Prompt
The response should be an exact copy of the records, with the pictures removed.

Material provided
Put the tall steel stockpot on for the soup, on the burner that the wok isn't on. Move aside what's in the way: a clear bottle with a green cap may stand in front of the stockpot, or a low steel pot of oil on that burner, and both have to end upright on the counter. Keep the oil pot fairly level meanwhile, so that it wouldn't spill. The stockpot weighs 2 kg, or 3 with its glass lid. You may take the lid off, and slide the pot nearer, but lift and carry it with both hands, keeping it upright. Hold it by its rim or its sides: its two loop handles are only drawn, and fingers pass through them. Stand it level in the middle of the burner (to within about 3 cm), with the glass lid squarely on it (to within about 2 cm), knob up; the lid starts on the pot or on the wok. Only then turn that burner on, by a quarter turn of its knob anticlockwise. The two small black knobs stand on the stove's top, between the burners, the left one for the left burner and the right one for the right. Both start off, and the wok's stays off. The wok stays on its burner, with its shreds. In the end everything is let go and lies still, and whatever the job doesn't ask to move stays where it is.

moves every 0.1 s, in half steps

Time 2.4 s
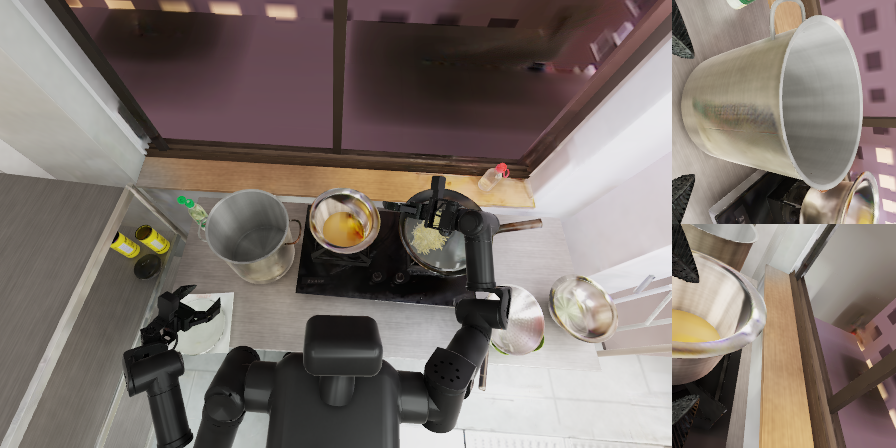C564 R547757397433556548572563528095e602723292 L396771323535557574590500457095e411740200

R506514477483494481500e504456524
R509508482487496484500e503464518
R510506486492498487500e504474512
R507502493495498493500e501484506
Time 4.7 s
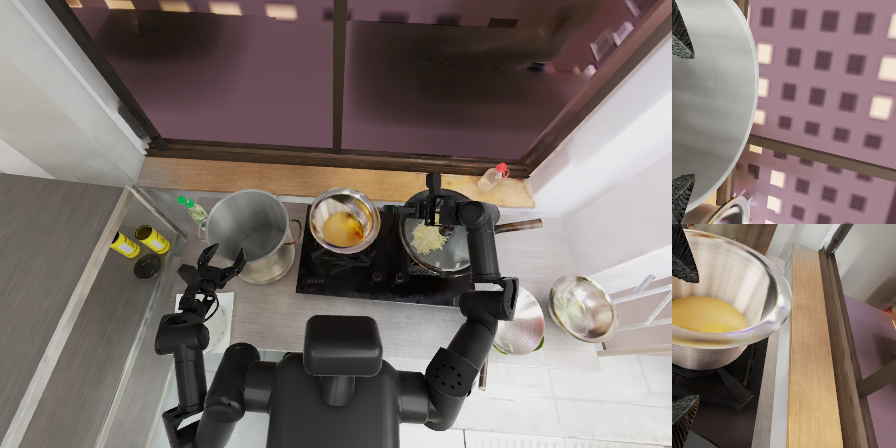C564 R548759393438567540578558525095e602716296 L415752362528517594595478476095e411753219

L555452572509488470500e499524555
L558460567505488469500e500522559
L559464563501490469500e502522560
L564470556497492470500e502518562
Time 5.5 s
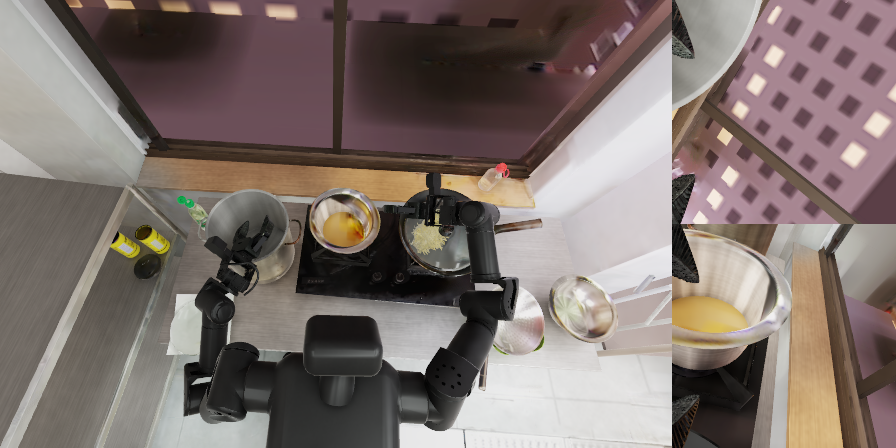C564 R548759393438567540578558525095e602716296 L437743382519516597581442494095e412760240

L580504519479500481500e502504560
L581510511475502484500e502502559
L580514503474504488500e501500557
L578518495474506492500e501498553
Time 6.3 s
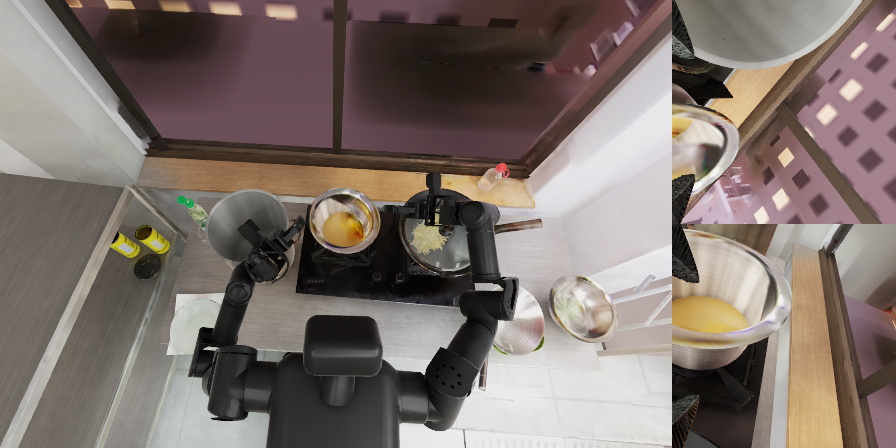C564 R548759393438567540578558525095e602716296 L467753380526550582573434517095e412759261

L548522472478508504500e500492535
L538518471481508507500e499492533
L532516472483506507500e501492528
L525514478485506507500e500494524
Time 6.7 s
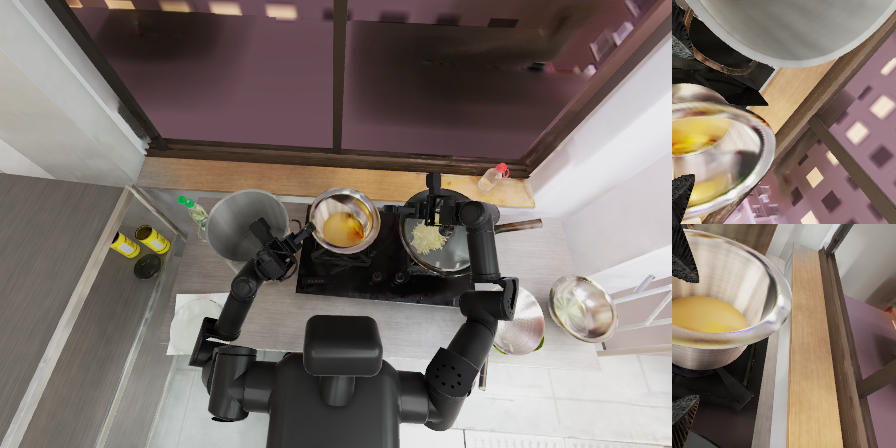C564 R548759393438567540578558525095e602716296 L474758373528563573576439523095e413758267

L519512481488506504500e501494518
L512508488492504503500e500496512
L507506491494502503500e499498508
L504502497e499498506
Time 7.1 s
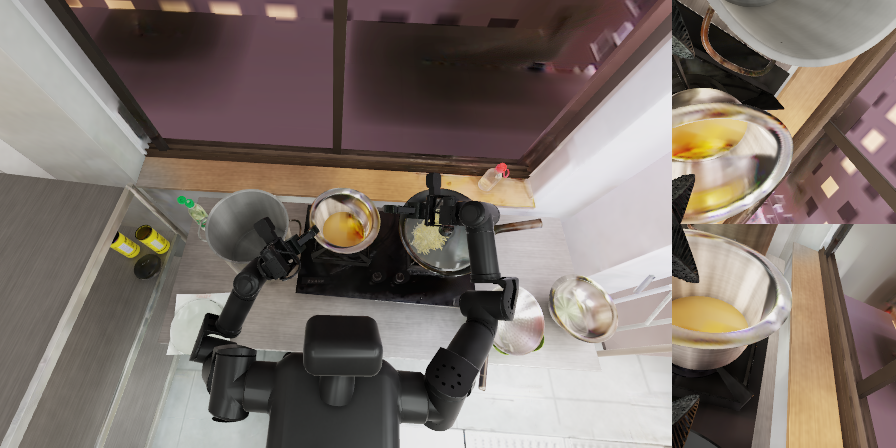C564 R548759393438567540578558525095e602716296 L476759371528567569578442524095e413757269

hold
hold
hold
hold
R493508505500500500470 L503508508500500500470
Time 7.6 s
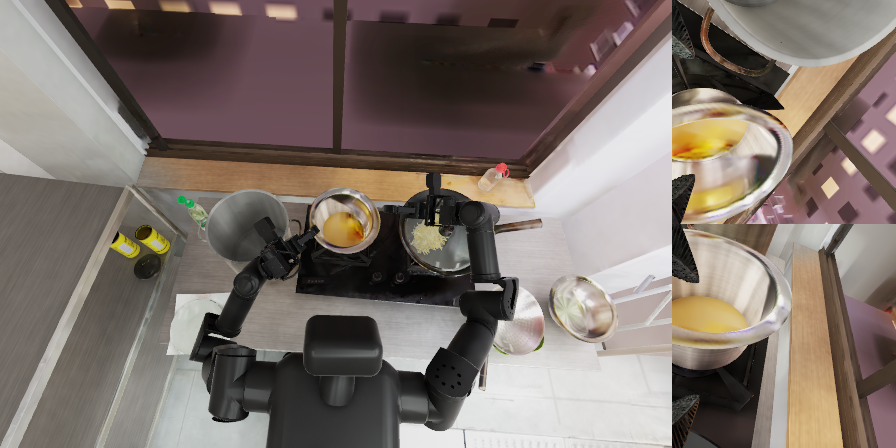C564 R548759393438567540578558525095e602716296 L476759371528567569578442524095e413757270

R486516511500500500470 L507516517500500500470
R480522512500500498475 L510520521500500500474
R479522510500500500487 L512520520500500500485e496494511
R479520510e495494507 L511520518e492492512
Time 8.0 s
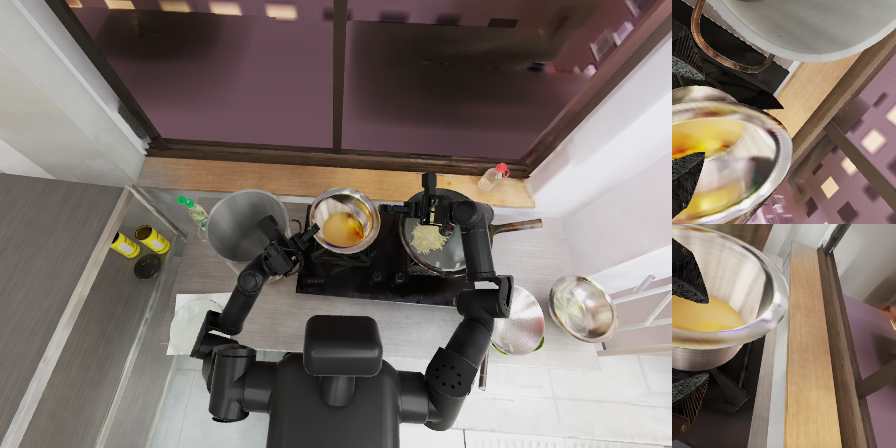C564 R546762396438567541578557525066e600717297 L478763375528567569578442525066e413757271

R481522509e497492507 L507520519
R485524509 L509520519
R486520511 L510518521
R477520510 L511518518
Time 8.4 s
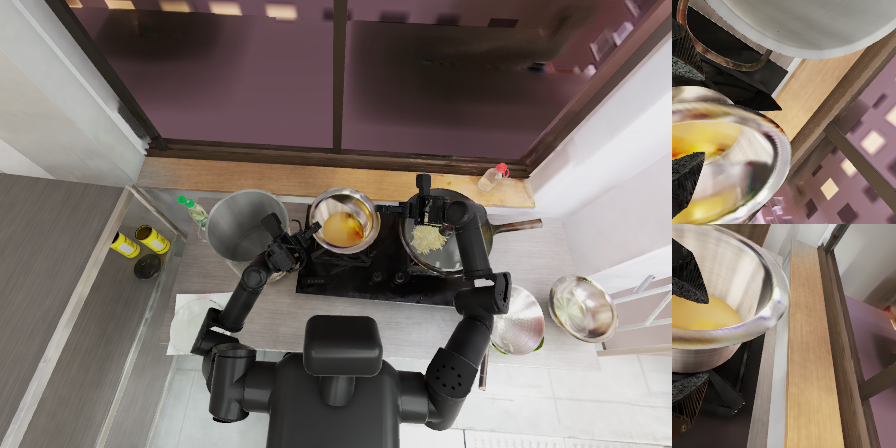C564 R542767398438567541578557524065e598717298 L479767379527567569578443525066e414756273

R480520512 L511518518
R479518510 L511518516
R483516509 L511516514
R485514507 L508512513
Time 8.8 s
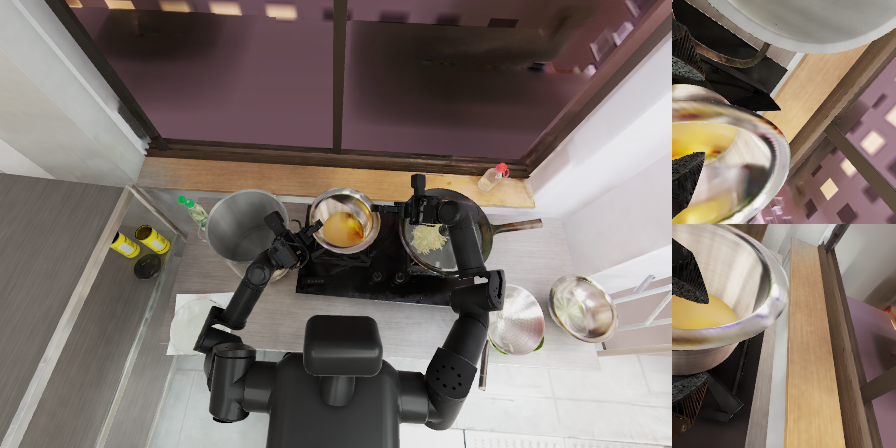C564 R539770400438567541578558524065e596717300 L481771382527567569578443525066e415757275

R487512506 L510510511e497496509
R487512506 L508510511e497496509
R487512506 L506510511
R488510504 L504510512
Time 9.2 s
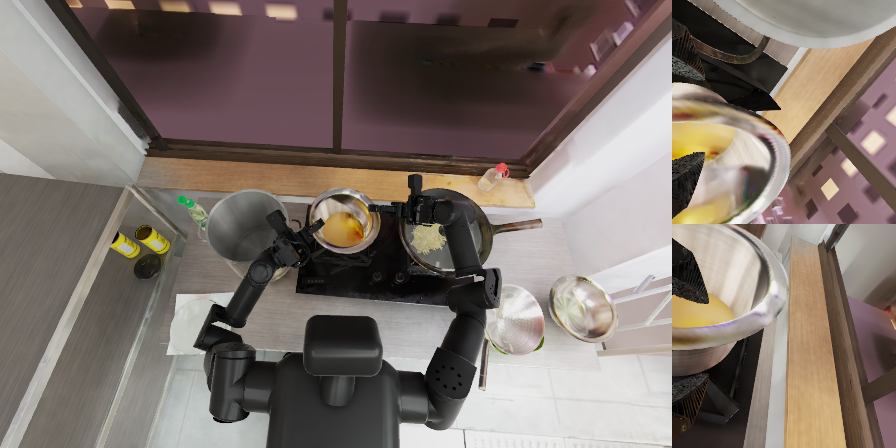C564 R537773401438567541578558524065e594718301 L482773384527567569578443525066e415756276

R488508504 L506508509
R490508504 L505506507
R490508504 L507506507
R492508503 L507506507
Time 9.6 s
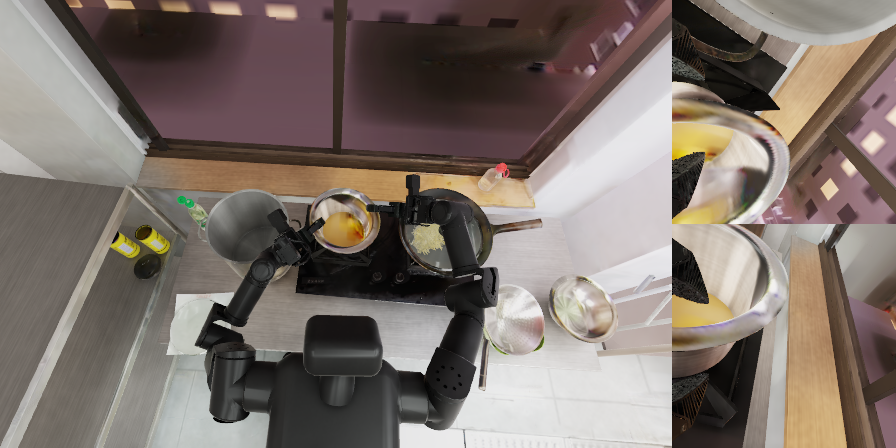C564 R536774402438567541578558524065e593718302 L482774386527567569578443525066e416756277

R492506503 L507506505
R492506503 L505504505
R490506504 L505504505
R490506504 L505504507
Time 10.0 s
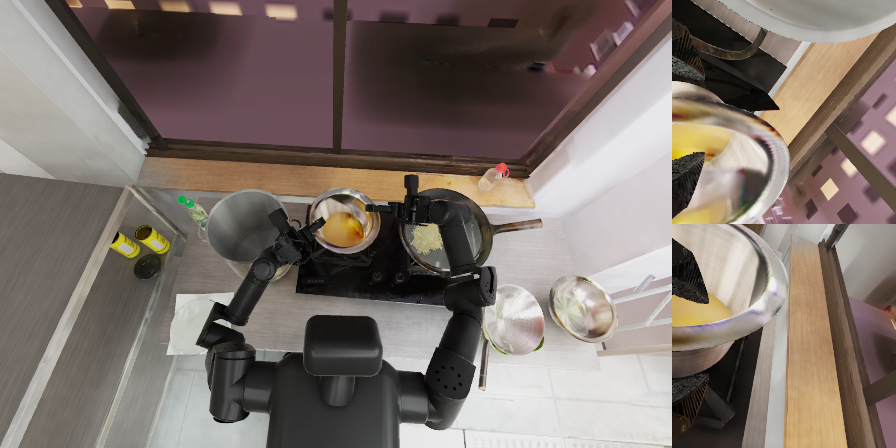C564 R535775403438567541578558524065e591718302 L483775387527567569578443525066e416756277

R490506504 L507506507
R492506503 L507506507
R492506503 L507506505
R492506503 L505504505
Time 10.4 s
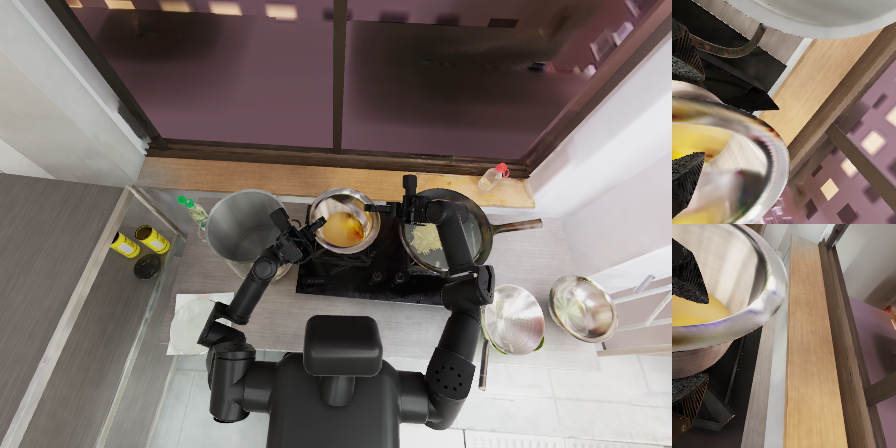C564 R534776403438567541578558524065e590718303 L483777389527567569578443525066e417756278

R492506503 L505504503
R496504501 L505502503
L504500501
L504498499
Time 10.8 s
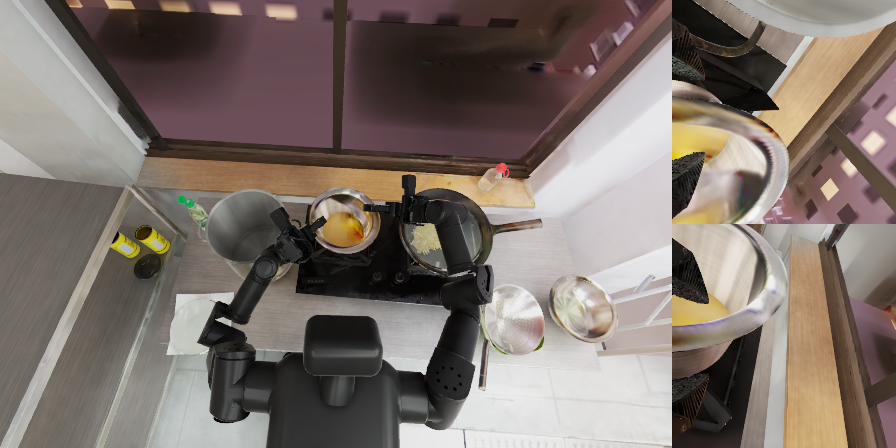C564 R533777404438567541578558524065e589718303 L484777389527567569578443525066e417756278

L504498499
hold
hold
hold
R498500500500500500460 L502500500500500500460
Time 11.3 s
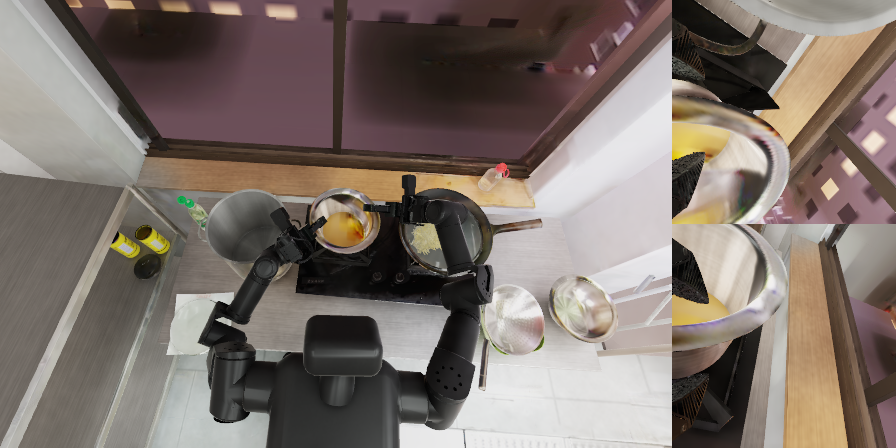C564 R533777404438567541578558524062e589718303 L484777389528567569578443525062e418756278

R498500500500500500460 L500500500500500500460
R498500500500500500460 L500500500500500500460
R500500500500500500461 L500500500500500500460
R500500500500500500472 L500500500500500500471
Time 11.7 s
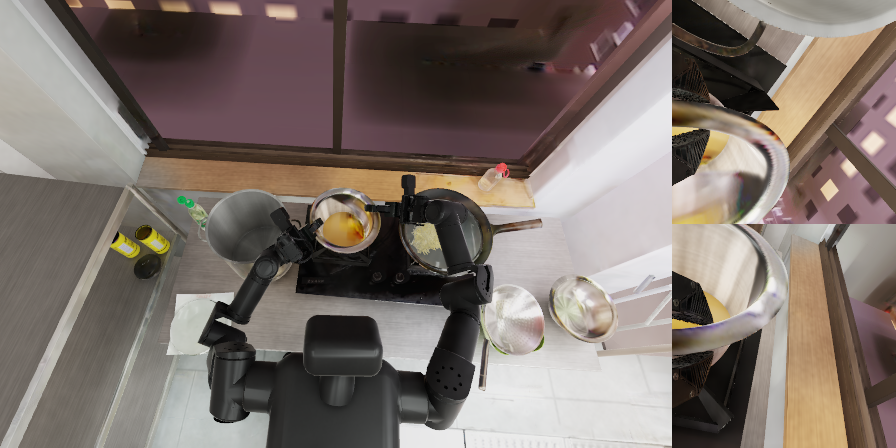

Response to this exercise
Put the tall steel stockpot on for the soup, on the burner that the wok isn't on. Move aside what's in the way: a clear bottle with a green cap may stand in front of the stockpot, or a low steel pot of oil on that burner, and both have to end upright on the counter. Keep the oil pot fairly level meanwhile, so that it wouldn't spill. The stockpot weighs 2 kg, or 3 with its glass lid. You may take the lid off, and slide the pot nearer, but lift and carry it with both hands, keeping it upright. Hold it by its rim or its sides: its two loop handles are only drawn, and fingers pass through them. Stand it level in the middle of the burner (to within about 3 cm), with the glass lid squarely on it (to within about 2 cm), knob up; the lid starts on the pot or on the wok. Only then turn that burner on, by a quarter turn of its knob anticlockwise. The two small black knobs stand on the stove's top, between the burners, the left one for the left burner and the right one for the right. Both start off, and the wok's stays off. The wok stays on its burner, with its shreds. In the end everything is let go and lies still, and whatever the job doesn't ask to move stays where it is.

moves every 0.1 s, in half steps

Time 2.4 s
C564 R547757397433556548572563528095e602723292 L396771323535557574590500457095e411740200

R506514477483494481500e504456524
R509508482487496484500e503464518
R510506486492498487500e504474512
R507502493495498493500e501484506
Time 4.7 s
C564 R548759393438567540578558525095e602716296 L415752362528517594595478476095e411753219

L555452572509488470500e499524555
L558460567505488469500e500522559
L559464563501490469500e502522560
L564470556497492470500e502518562
Time 5.5 s
C564 R548759393438567540578558525095e602716296 L437743382519516597581442494095e412760240

L580504519479500481500e502504560
L581510511475502484500e502502559
L580514503474504488500e501500557
L578518495474506492500e501498553
Time 6.3 s
C564 R548759393438567540578558525095e602716296 L467753380526550582573434517095e412759261

L548522472478508504500e500492535
L538518471481508507500e499492533
L532516472483506507500e501492528
L525514478485506507500e500494524
Time 6.7 s
C564 R548759393438567540578558525095e602716296 L474758373528563573576439523095e413758267

L519512481488506504500e501494518
L512508488492504503500e500496512
L507506491494502503500e499498508
L504502497e499498506
Time 7.1 s
C564 R548759393438567540578558525095e602716296 L476759371528567569578442524095e413757269

hold
hold
hold
hold
R493508505500500500470 L503508508500500500470
Time 7.6 s
C564 R548759393438567540578558525095e602716296 L476759371528567569578442524095e413757270

R486516511500500500470 L507516517500500500470
R480522512500500498475 L510520521500500500474
R479522510500500500487 L512520520500500500485e496494511
R479520510e495494507 L511520518e492492512
Time 8.0 s
C564 R546762396438567541578557525066e600717297 L478763375528567569578442525066e413757271

R481522509e497492507 L507520519
R485524509 L509520519
R486520511 L510518521
R477520510 L511518518
Time 8.4 s
C564 R542767398438567541578557524065e598717298 L479767379527567569578443525066e414756273

R480520512 L511518518
R479518510 L511518516
R483516509 L511516514
R485514507 L508512513
Time 8.8 s
C564 R539770400438567541578558524065e596717300 L481771382527567569578443525066e415757275

R487512506 L510510511e497496509
R487512506 L508510511e497496509
R487512506 L506510511
R488510504 L504510512
Time 9.2 s
C564 R537773401438567541578558524065e594718301 L482773384527567569578443525066e415756276

R488508504 L506508509
R490508504 L505506507
R490508504 L507506507
R492508503 L507506507
Time 9.6 s
C564 R536774402438567541578558524065e593718302 L482774386527567569578443525066e416756277

R492506503 L507506505
R492506503 L505504505
R490506504 L505504505
R490506504 L505504507
Time 10.0 s
C564 R535775403438567541578558524065e591718302 L483775387527567569578443525066e416756277

R490506504 L507506507
R492506503 L507506507
R492506503 L507506505
R492506503 L505504505
Time 10.4 s
C564 R534776403438567541578558524065e590718303 L483777389527567569578443525066e417756278

R492506503 L505504503
R496504501 L505502503
L504500501
L504498499
Time 10.8 s
C564 R533777404438567541578558524065e589718303 L484777389527567569578443525066e417756278

L504498499
hold
hold
hold
R498500500500500500460 L502500500500500500460
Time 11.3 s
C564 R533777404438567541578558524062e589718303 L484777389528567569578443525062e418756278

R498500500500500500460 L500500500500500500460
R498500500500500500460 L500500500500500500460
R500500500500500500461 L500500500500500500460
R500500500500500500472 L500500500500500500471
Time 11.7 s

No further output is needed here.